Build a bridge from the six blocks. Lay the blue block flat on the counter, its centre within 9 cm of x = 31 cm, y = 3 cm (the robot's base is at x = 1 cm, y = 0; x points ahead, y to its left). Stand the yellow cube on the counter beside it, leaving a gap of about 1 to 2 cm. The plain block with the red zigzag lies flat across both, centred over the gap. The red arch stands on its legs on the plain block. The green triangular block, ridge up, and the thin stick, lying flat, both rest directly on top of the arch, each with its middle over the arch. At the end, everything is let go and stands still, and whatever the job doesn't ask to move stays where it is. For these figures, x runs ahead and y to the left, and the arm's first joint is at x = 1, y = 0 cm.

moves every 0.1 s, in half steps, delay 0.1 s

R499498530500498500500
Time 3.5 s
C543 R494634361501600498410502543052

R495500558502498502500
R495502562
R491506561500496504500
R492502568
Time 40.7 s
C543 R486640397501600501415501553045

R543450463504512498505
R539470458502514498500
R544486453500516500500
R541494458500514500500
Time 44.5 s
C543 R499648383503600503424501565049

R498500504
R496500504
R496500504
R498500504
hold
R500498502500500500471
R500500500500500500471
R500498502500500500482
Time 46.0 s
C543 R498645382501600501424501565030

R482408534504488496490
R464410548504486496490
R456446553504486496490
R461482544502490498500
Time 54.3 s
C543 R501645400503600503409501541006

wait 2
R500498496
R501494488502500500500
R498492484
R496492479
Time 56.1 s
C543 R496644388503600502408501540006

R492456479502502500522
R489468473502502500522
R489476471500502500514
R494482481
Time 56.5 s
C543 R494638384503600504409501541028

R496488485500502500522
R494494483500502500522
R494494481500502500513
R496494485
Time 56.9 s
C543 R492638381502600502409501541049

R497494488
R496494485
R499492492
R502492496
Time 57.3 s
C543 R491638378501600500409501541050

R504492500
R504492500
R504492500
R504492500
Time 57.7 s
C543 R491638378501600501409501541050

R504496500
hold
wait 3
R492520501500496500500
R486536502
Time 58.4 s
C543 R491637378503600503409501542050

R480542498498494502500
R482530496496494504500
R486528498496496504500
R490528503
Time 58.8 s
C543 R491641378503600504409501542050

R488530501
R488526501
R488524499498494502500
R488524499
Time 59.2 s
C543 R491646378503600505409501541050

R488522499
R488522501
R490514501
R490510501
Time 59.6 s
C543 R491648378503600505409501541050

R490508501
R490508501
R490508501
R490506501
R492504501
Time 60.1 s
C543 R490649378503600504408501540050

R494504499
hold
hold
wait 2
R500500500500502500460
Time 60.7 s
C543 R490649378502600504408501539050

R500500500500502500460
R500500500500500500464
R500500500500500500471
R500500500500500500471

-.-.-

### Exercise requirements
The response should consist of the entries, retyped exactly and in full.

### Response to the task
Build a bridge from the six blocks. Lay the blue block flat on the counter, its centre within 9 cm of x = 31 cm, y = 3 cm (the robot's base is at x = 1 cm, y = 0; x points ahead, y to its left). Stand the yellow cube on the counter beside it, leaving a gap of about 1 to 2 cm. The plain block with the red zigzag lies flat across both, centred over the gap. The red arch stands on its legs on the plain block. The green triangular block, ridge up, and the thin stick, lying flat, both rest directly on top of the arch, each with its middle over the arch. At the end, everything is let go and stands still, and whatever the job doesn't ask to move stays where it is. For these figures, x runs ahead and y to the left, and the arm's first joint is at x = 1, y = 0 cm.

moves every 0.1 s, in half steps, delay 0.1 s

R499498530500498500500
Time 3.5 s
C543 R494634361501600498410502543052

R495500558502498502500
R495502562
R491506561500496504500
R492502568
Time 40.7 s
C543 R486640397501600501415501553045

R543450463504512498505
R539470458502514498500
R544486453500516500500
R541494458500514500500
Time 44.5 s
C543 R499648383503600503424501565049

R498500504
R496500504
R496500504
R498500504
hold
R500498502500500500471
R500500500500500500471
R500498502500500500482
Time 46.0 s
C543 R498645382501600501424501565030

R482408534504488496490
R464410548504486496490
R456446553504486496490
R461482544502490498500
Time 54.3 s
C543 R501645400503600503409501541006

wait 2
R500498496
R501494488502500500500
R498492484
R496492479
Time 56.1 s
C543 R496644388503600502408501540006

R492456479502502500522
R489468473502502500522
R489476471500502500514
R494482481
Time 56.5 s
C543 R494638384503600504409501541028

R496488485500502500522
R494494483500502500522
R494494481500502500513
R496494485
Time 56.9 s
C543 R492638381502600502409501541049

R497494488
R496494485
R499492492
R502492496
Time 57.3 s
C543 R491638378501600500409501541050

R504492500
R504492500
R504492500
R504492500
Time 57.7 s
C543 R491638378501600501409501541050

R504496500
hold
wait 3
R492520501500496500500
R486536502
Time 58.4 s
C543 R491637378503600503409501542050

R480542498498494502500
R482530496496494504500
R486528498496496504500
R490528503
Time 58.8 s
C543 R491641378503600504409501542050

R488530501
R488526501
R488524499498494502500
R488524499
Time 59.2 s
C543 R491646378503600505409501541050

R488522499
R488522501
R490514501
R490510501
Time 59.6 s
C543 R491648378503600505409501541050

R490508501
R490508501
R490508501
R490506501
R492504501
Time 60.1 s
C543 R490649378503600504408501540050

R494504499
hold
hold
wait 2
R500500500500502500460
Time 60.7 s
C543 R490649378502600504408501539050

R500500500500502500460
R500500500500500500464
R500500500500500500471
R500500500500500500471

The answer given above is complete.